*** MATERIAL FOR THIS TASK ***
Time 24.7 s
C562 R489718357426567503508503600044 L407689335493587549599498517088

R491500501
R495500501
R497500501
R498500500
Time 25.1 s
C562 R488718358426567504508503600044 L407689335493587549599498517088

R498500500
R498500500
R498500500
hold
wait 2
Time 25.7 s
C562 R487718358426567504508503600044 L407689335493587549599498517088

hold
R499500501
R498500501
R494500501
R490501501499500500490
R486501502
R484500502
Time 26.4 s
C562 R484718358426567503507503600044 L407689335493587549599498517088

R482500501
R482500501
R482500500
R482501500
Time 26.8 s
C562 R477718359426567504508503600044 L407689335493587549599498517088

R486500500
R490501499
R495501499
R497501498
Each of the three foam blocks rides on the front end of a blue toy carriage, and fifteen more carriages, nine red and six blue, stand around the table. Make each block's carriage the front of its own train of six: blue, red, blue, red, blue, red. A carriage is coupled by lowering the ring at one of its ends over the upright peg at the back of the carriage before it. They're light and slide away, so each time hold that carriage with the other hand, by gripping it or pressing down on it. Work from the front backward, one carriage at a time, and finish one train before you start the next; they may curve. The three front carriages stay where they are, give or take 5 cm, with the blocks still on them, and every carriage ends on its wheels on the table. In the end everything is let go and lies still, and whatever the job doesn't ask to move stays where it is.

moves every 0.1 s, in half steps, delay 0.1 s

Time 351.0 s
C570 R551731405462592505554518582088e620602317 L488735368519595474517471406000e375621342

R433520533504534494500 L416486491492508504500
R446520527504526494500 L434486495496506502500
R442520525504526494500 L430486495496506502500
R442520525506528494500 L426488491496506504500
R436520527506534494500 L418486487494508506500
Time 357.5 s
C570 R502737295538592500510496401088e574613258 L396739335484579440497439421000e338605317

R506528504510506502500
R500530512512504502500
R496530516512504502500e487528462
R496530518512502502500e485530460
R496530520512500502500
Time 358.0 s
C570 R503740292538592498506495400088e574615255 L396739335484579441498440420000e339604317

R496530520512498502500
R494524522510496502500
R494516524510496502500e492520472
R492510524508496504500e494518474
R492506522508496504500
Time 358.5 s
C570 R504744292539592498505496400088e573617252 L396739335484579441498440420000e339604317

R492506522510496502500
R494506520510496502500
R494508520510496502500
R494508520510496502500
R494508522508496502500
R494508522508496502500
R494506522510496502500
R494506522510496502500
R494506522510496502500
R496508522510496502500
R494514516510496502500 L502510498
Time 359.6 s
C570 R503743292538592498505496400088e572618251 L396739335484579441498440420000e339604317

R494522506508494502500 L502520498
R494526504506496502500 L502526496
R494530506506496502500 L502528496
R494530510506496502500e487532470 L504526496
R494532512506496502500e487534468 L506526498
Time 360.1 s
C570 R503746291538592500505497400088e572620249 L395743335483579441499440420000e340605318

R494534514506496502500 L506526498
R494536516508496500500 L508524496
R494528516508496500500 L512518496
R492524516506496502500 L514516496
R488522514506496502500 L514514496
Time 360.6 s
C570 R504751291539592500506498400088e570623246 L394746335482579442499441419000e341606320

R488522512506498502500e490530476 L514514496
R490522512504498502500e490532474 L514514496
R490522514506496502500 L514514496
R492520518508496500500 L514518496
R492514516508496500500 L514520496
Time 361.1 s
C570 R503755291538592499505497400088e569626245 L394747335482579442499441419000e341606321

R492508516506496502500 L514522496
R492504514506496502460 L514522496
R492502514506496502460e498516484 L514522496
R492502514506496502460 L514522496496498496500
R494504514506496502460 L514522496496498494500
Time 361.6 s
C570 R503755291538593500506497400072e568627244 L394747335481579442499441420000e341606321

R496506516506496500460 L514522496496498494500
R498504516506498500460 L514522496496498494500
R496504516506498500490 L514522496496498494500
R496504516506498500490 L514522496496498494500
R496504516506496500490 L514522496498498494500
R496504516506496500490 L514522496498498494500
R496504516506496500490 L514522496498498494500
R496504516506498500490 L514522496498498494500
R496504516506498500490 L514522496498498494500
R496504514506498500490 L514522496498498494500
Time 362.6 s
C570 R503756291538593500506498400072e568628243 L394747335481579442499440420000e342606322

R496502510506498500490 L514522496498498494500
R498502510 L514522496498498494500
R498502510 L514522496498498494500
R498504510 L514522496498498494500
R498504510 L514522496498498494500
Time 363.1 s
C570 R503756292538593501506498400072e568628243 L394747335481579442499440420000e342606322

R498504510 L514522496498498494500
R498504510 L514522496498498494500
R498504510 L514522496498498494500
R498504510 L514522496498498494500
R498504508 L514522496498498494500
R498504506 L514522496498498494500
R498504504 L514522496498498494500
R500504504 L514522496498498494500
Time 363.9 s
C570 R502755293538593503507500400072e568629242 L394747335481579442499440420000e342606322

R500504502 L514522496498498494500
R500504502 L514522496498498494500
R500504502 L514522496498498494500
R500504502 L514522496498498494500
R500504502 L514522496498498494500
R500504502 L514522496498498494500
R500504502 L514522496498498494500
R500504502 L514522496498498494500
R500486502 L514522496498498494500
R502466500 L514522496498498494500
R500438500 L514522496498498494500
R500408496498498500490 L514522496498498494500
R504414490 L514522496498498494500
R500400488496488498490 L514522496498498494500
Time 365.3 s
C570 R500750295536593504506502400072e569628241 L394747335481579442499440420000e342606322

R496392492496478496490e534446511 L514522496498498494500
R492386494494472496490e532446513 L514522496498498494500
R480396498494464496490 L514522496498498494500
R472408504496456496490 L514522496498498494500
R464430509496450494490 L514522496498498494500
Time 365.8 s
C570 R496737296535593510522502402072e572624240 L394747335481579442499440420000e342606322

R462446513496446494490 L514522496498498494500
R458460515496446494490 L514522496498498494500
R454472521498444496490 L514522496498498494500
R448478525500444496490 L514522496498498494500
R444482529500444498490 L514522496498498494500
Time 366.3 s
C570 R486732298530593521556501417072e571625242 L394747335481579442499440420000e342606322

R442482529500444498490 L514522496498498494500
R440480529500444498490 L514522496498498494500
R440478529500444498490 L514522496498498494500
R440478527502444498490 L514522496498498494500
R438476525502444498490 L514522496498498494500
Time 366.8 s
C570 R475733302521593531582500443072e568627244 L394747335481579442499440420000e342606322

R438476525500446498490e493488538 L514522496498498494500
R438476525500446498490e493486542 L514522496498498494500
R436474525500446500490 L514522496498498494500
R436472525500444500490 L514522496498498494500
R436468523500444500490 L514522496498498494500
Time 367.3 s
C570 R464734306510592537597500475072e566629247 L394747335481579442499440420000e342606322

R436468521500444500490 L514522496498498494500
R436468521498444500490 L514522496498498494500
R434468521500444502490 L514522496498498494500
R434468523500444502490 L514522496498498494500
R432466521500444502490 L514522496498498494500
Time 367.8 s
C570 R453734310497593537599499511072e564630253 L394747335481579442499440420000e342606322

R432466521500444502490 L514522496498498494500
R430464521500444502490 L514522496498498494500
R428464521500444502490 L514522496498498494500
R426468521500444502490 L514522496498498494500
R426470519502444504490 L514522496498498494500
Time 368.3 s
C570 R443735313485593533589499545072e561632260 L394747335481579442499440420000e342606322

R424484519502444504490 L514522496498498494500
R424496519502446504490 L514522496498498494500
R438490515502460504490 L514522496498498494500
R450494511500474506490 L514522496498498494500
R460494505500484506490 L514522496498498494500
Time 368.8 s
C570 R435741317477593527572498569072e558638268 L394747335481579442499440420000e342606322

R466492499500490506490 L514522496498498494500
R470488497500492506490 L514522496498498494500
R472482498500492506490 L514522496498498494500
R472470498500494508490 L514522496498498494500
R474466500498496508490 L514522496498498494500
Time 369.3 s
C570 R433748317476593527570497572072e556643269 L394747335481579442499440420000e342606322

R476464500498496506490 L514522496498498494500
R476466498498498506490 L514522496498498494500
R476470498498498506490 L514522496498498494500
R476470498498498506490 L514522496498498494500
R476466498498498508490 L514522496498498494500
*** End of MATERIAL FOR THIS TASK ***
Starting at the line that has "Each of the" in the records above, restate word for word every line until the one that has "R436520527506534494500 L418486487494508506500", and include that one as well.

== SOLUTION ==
Each of the three foam blocks rides on the front end of a blue toy carriage, and fifteen more carriages, nine red and six blue, stand around the table. Make each block's carriage the front of its own train of six: blue, red, blue, red, blue, red. A carriage is coupled by lowering the ring at one of its ends over the upright peg at the back of the carriage before it. They're light and slide away, so each time hold that carriage with the other hand, by gripping it or pressing down on it. Work from the front backward, one carriage at a time, and finish one train before you start the next; they may curve. The three front carriages stay where they are, give or take 5 cm, with the blocks still on them, and every carriage ends on its wheels on the table. In the end everything is let go and lies still, and whatever the job doesn't ask to move stays where it is.

moves every 0.1 s, in half steps, delay 0.1 s

Time 351.0 s
C570 R551731405462592505554518582088e620602317 L488735368519595474517471406000e375621342

R433520533504534494500 L416486491492508504500
R446520527504526494500 L434486495496506502500
R442520525504526494500 L430486495496506502500
R442520525506528494500 L426488491496506504500
R436520527506534494500 L418486487494508506500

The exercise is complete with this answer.